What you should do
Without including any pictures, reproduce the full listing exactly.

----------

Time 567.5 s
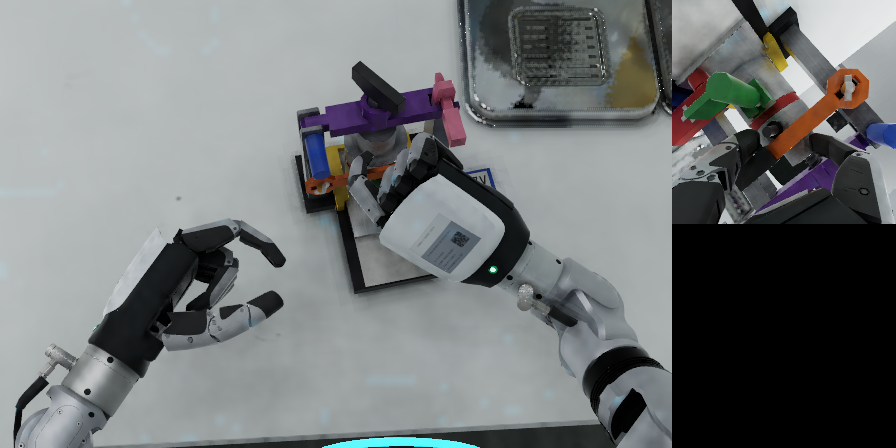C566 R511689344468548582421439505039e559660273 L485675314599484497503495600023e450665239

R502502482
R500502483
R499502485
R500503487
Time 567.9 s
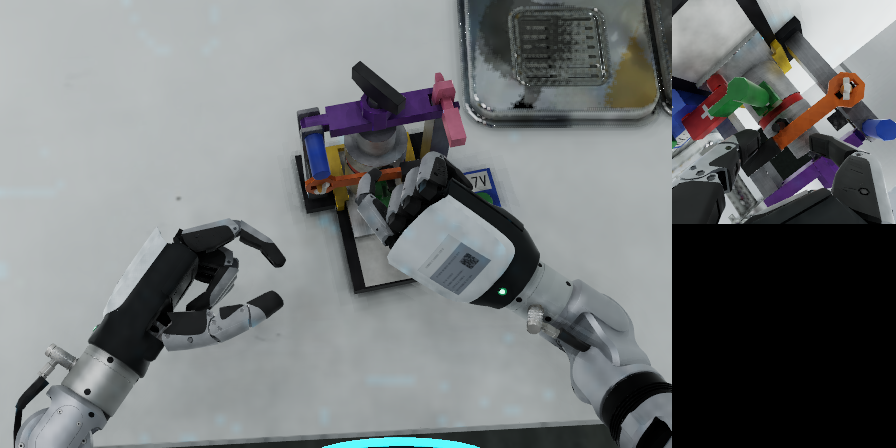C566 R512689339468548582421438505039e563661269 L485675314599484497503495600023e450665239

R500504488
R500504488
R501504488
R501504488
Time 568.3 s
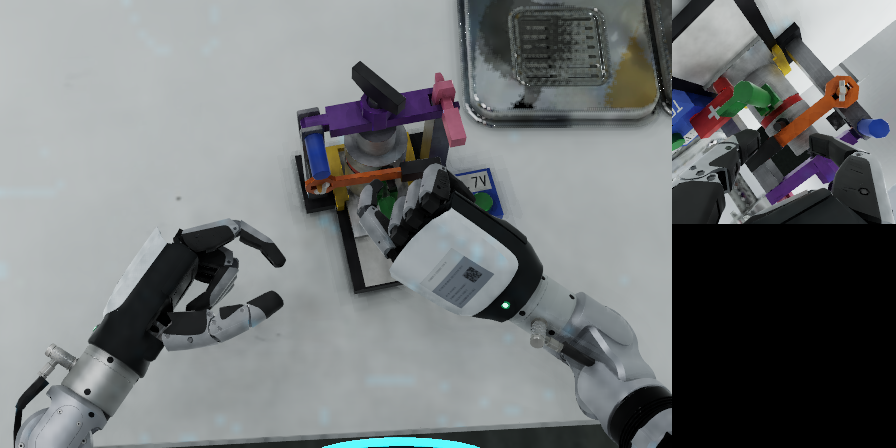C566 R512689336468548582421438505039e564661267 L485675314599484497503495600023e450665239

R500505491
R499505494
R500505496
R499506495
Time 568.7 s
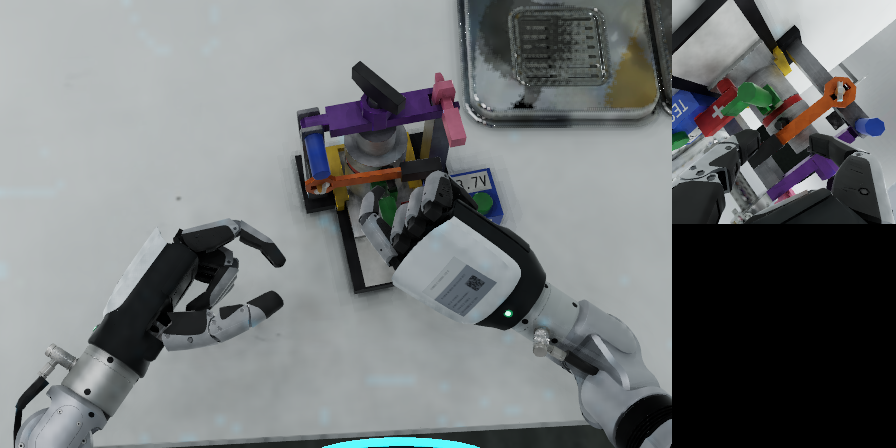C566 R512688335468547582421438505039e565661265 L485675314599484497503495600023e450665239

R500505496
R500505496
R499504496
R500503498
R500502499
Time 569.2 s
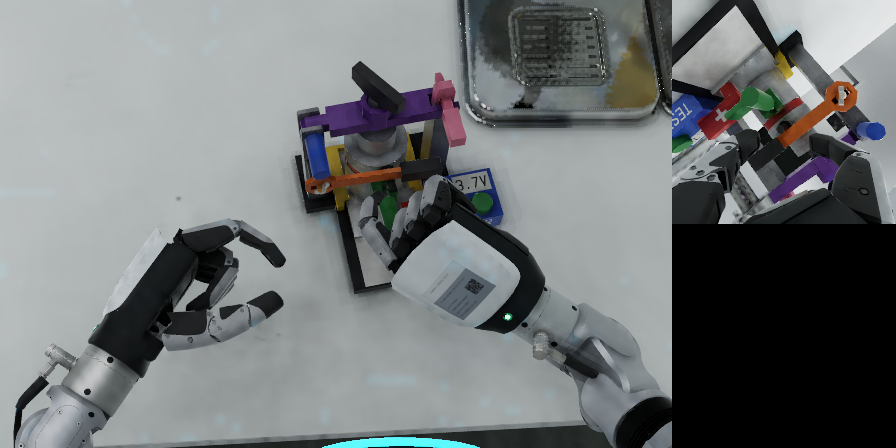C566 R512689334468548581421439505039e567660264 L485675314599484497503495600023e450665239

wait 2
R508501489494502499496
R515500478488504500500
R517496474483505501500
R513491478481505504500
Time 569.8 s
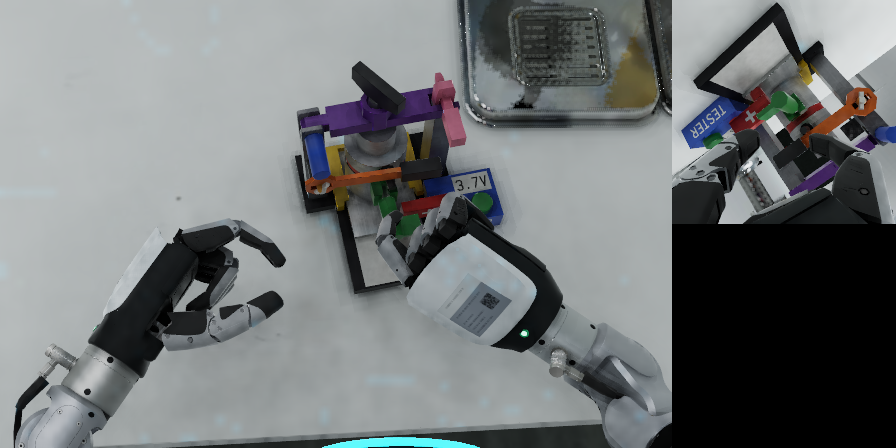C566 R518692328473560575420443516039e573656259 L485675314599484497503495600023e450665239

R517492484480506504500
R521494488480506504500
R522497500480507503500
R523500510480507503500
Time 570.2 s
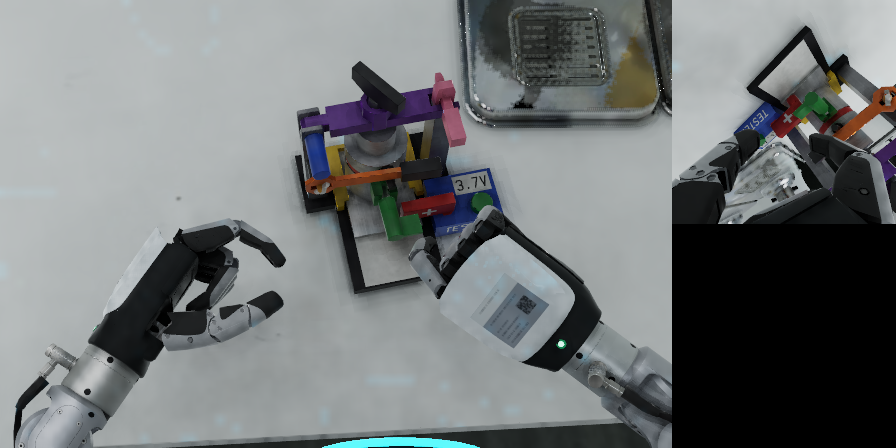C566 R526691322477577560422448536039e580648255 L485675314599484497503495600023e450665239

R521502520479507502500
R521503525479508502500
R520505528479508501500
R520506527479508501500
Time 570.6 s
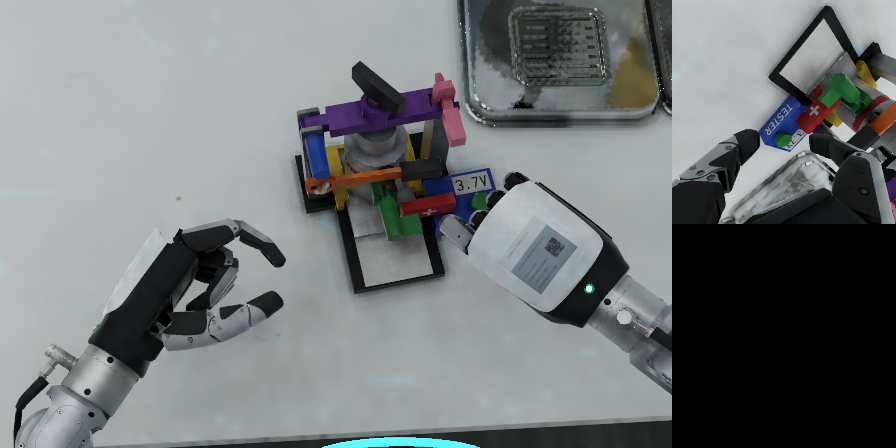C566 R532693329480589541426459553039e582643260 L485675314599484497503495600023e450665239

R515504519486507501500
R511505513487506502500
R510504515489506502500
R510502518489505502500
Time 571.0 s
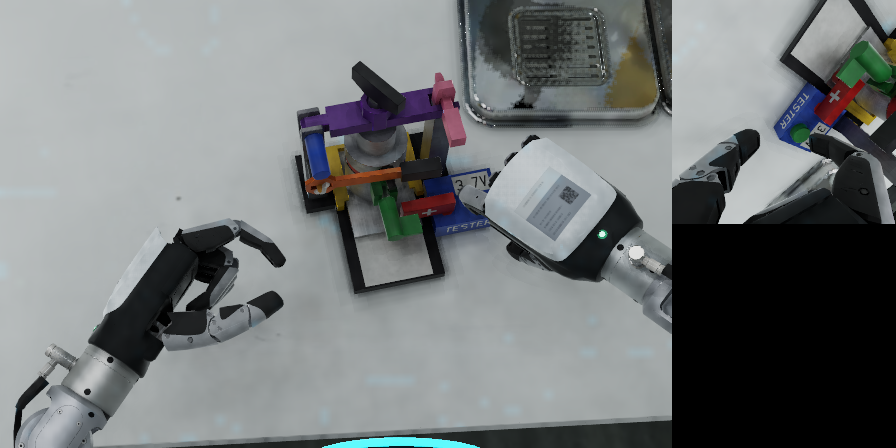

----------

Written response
Time 567.5 s
C566 R511689344468548582421439505039e559660273 L485675314599484497503495600023e450665239

R502502482
R500502483
R499502485
R500503487
Time 567.9 s
C566 R512689339468548582421438505039e563661269 L485675314599484497503495600023e450665239

R500504488
R500504488
R501504488
R501504488
Time 568.3 s
C566 R512689336468548582421438505039e564661267 L485675314599484497503495600023e450665239

R500505491
R499505494
R500505496
R499506495
Time 568.7 s
C566 R512688335468547582421438505039e565661265 L485675314599484497503495600023e450665239

R500505496
R500505496
R499504496
R500503498
R500502499
Time 569.2 s
C566 R512689334468548581421439505039e567660264 L485675314599484497503495600023e450665239

wait 2
R508501489494502499496
R515500478488504500500
R517496474483505501500
R513491478481505504500
Time 569.8 s
C566 R518692328473560575420443516039e573656259 L485675314599484497503495600023e450665239

R517492484480506504500
R521494488480506504500
R522497500480507503500
R523500510480507503500
Time 570.2 s
C566 R526691322477577560422448536039e580648255 L485675314599484497503495600023e450665239

R521502520479507502500
R521503525479508502500
R520505528479508501500
R520506527479508501500
Time 570.6 s
C566 R532693329480589541426459553039e582643260 L485675314599484497503495600023e450665239

R515504519486507501500
R511505513487506502500
R510504515489506502500
R510502518489505502500
Time 571.0 s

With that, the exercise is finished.